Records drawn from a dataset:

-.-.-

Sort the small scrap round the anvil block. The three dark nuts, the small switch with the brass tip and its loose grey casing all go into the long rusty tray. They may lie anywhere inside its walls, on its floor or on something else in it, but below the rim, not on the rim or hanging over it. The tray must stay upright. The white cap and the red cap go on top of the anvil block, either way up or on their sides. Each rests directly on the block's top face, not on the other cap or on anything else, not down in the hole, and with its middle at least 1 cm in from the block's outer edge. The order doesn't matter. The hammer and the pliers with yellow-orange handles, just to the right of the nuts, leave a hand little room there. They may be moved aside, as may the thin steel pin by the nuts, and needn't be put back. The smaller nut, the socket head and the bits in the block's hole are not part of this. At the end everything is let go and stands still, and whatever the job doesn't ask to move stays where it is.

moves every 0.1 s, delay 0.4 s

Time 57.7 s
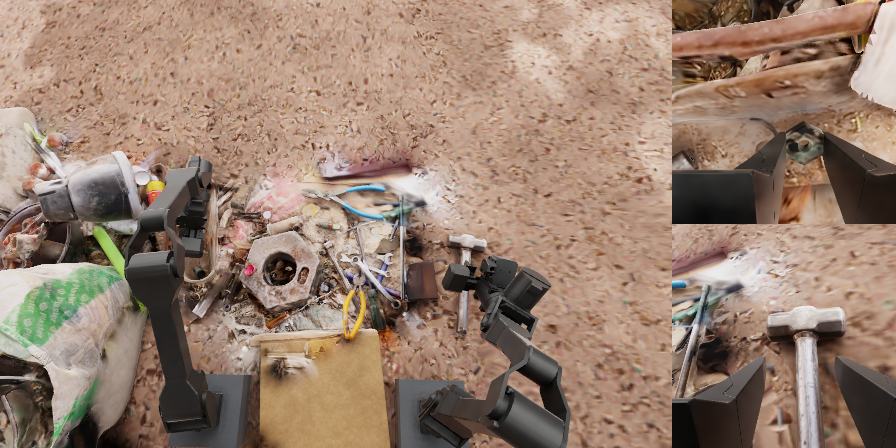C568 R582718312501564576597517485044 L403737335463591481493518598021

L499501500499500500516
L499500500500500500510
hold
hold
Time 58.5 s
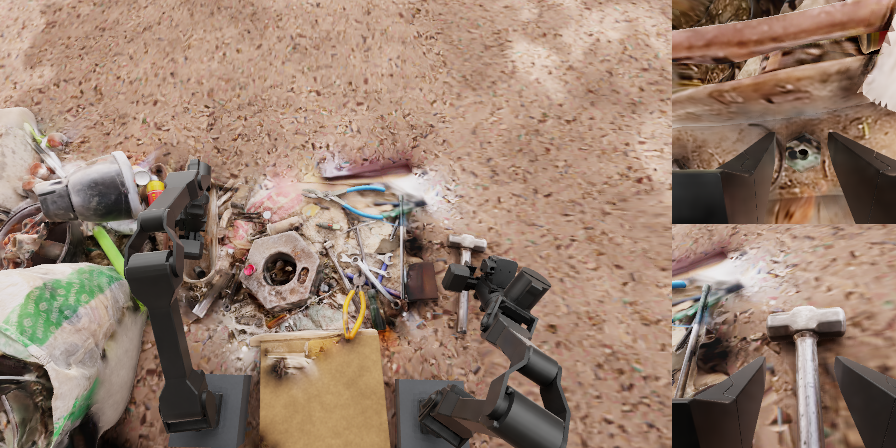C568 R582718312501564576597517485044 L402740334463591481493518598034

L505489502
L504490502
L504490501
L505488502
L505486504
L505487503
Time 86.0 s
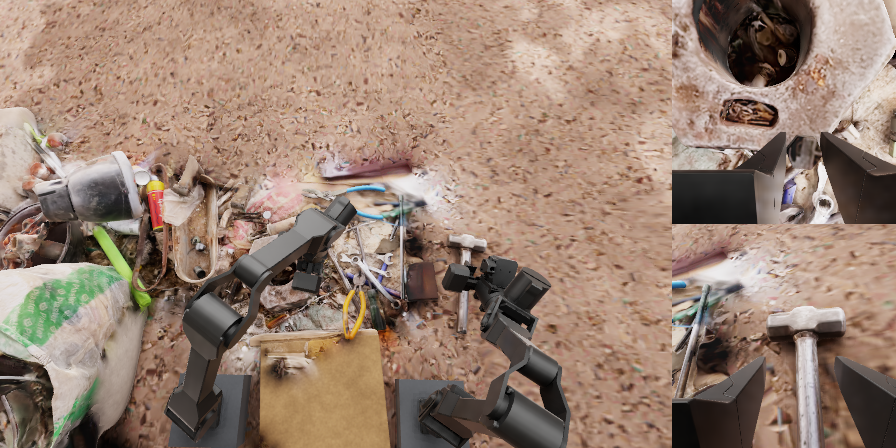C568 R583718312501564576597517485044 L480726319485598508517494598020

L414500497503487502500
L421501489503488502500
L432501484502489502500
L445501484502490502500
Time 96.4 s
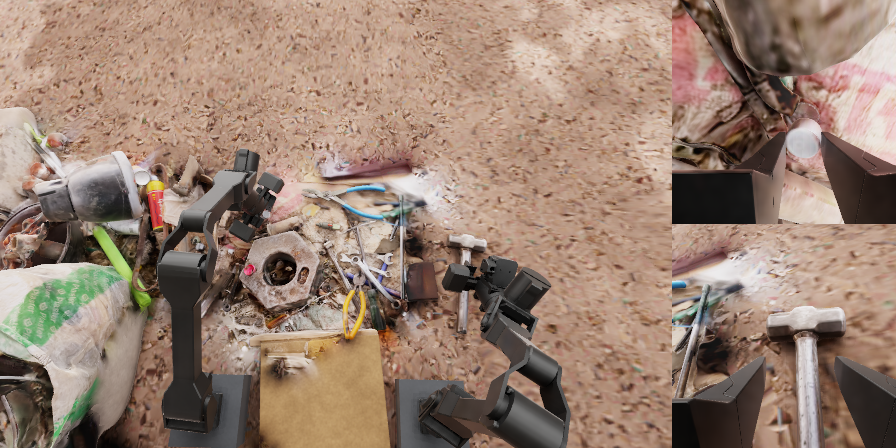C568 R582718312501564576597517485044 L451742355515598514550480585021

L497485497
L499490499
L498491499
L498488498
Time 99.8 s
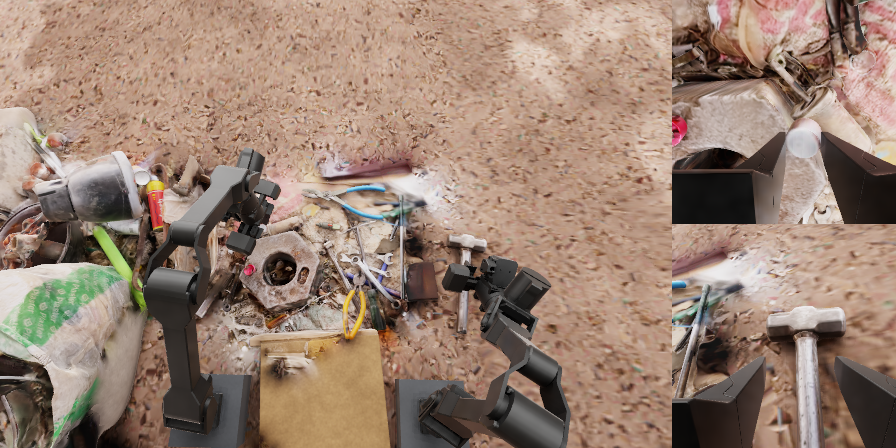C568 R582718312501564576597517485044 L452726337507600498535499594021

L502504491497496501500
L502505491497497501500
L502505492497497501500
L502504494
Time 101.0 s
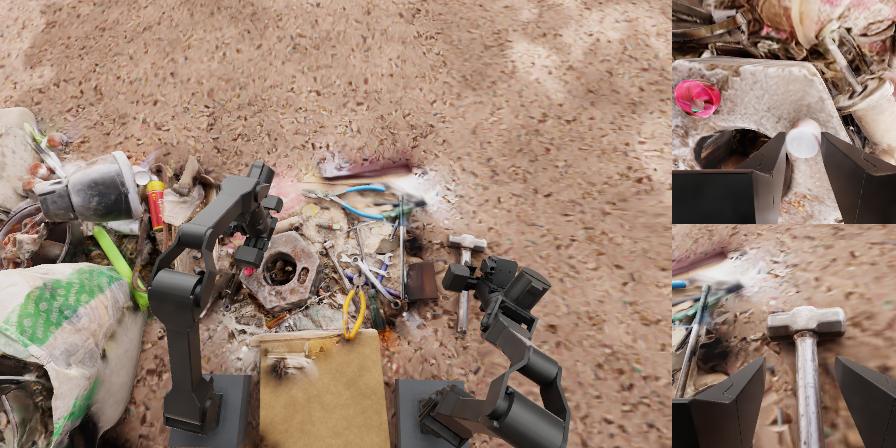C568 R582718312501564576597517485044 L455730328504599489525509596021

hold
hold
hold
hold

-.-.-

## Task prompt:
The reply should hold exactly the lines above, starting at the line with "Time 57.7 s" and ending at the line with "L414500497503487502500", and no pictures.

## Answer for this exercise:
Time 57.7 s
C568 R582718312501564576597517485044 L403737335463591481493518598021

L499501500499500500516
L499500500500500500510
hold
hold
Time 58.5 s
C568 R582718312501564576597517485044 L402740334463591481493518598034

L505489502
L504490502
L504490501
L505488502
L505486504
L505487503
Time 86.0 s
C568 R583718312501564576597517485044 L480726319485598508517494598020

L414500497503487502500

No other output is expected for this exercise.